There are two key groups of reasons why it took Spotify so long to generate a full year of net profit:

Growth

CEO Daniel Ek and Spotify were very clear for many years that their priority was growth. It took Spotify so much time and money to deliver this growth phase because it was simultaneously growing its business and making the streaming market happen. When Spotify passed the 50 million subscriber mark (Q1 2015) streaming was just 15% of the global recorded music business. Spotify not only had to build its own brand, it had to educate an entire customer base about the benefits of streaming. It was the ice breaker that cut the path through which Apple, Amazon, YouTube, and co could follow. Spotify also had to spend on much more than just marketing and branding.
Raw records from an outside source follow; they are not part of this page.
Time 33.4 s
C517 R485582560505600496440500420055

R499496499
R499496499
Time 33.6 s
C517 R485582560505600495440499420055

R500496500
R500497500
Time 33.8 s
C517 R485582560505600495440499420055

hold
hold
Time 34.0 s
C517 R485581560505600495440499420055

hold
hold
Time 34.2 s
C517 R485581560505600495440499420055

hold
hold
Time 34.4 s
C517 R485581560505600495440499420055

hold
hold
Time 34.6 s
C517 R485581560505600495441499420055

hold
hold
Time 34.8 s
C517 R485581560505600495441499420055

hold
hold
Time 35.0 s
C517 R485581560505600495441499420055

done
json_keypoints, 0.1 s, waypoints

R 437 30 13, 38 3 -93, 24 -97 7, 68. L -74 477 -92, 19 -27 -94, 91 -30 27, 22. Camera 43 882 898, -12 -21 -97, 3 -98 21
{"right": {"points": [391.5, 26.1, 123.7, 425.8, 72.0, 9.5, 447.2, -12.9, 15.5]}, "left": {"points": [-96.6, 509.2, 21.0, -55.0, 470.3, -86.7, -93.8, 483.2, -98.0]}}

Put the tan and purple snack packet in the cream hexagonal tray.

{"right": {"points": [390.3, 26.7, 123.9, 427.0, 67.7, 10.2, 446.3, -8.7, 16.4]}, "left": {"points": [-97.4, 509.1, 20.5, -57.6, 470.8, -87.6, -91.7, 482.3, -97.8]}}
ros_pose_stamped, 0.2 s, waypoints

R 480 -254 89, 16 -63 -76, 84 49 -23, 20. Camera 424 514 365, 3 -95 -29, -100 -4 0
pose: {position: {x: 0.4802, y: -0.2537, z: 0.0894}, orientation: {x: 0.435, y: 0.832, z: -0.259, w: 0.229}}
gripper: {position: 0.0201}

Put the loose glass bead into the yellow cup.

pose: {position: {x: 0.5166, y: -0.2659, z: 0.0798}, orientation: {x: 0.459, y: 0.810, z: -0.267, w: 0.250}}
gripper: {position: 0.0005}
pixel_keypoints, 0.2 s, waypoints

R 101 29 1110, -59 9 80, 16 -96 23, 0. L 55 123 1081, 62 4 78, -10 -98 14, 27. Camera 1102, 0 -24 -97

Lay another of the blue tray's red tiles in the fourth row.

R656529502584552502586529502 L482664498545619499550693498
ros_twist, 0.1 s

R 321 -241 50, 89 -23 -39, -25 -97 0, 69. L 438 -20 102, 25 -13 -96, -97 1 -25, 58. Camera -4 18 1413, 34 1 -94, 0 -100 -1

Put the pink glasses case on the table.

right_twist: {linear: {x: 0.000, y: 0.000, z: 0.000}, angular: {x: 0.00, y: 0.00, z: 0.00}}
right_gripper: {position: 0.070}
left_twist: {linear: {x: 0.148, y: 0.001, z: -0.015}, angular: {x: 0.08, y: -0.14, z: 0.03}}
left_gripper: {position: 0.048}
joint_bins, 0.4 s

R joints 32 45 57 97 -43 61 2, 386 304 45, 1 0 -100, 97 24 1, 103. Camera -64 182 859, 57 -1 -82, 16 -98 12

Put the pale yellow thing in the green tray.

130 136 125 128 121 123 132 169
It invested in new territories (international expansion) and free trials (user growth) – the latter were free to users, but Spotify still had to pay rightsholders. And of course, Spotify invested in new formats (podcasts, audio books, video – more on that later).

Gross margin

With ~70% of revenue allocated for music rightsholders, Spotify had a ~30% gross profit range from which to generate net profit. That does not leave huge room for manoeuvre, especially as the ~70% was largely fixed. In most businesses there is margin wiggle room, where you can negotiate better costs by playing suppliers off each other. That is not the case with music – at least not in broad terms – but Spotify has found innovative ways around this. In previous years it negotiated royalty discounts based on meeting specific growth targets. It also, more recently, signed new deals with UMG and WMG that, among various other things, codify Spotify’s ability to sell bundled subscriptions. According to UMG (via Music Business Worldwide) this includes “different economic treatment for music and non-music content”. Which means Spotify will get a discount on its music rights in respect to the non-music part of those subscriptions. UMG states this deal will “drive greater monetization for artists and songwriters” and pockets the win of codifying its ‘artist centric’ two tier licensing framework. However, Spotify is less concerned about which rightsholders get music royalties and more about how much its total royalty bill is. In the long term, Spotify may well end up benefiting more from the bundle precedent than the majors do from the ‘artist centric’ precedent. Whatever the future, Spotify has worked out a path to even better profitability in 2025. Finally, perhaps the most genius gross margin move Spotify pulled off was the launch of Discovery Mode, where rightsholders forgo 30% of their royalties in return for better algorithmic treatment. When a label uses Discovery Mode, Spotify gets an extra 17% of gross margin. Crucially, with Discovery Mode, Spotify has reversed the cost equation polarity, turning part of a cost centre into a profit centre.

Crucially, in a virtuous-circle process, Spotify has used its ever-growing subscriber base and royalty payments to nudge through a succession of individually small, but collectively large changes, which give it more power and influence.

If we were to turn back the clock to the start of the decade, it would have been nearly inconceivable that Spotify would be charging labels to reach their listeners and reducing their royalties they get paid in favour of non-music formats. This is where you can get to by driving change one small step at a time, so that the bigger picture sneaks up on you. As C.S. Lewis (or perhaps Calvin and Hobbes!) said “Isn't it funny how day by day nothing changes but when you look back, everything is different.”